Just when you thought your brain could unwind on a Friday, you realise that it would rather be challenged with some good old fashioned medical trivia FFFF, introducing the Funtabulously Frivolous Friday Five 158

Question 1

What disease is depicted in this Egyptian Stele and is only present in two countries in the world due to a WHO, Rotary International and the Bill and Melinda Gates Foundation vaccination campaign?

Reveal the funtabulous answer

Polio – seen here in Ruma the Priest

Pakistan and Afghanistan are the only two countries in the world where wild type polio can be found. If successful polio will become the third disease to be officially eradicated (Smallpox and Rinderpest being the first two) [Reference]


Question 2

As you are an avid reader of Thorax and have read the latest edition you warn your bagpiping neighbor of a new disease. What is it and what should they do?

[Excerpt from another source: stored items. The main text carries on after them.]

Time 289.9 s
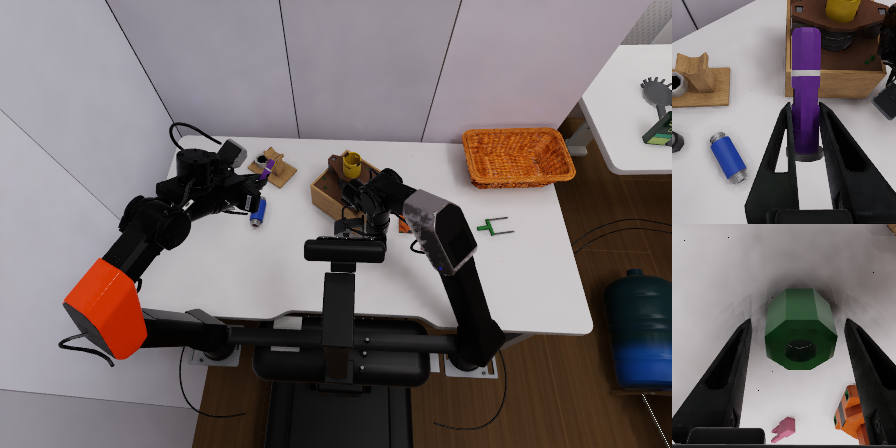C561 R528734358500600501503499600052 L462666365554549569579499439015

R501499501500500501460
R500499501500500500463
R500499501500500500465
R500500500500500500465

Reveal the funtabulous answer

Bagpipe Lung

Hypersensitivity pneumonitis is an inflammatory lung disease mediated by an immunological response to an inhaled antigen (potentially moulds or fungus) and can progress to disabling or fatal lung disease

Wind instruments of any type could be contaminated with yeasts and moulds that act as a potential trigger and highlights the need for careful history taking and careful cleaning. [Reference]


Question 3

What is gleet?

Reveal the funtabulous answer

The watery whitish discharge that oozes from the urethra in gonorrhoea

Middle English (denoting mucus formed in the stomach): from Old French glette ‘slime, secretion’, of unknown origin. [Reference]


Question 4

What is a Smith fracture called in France?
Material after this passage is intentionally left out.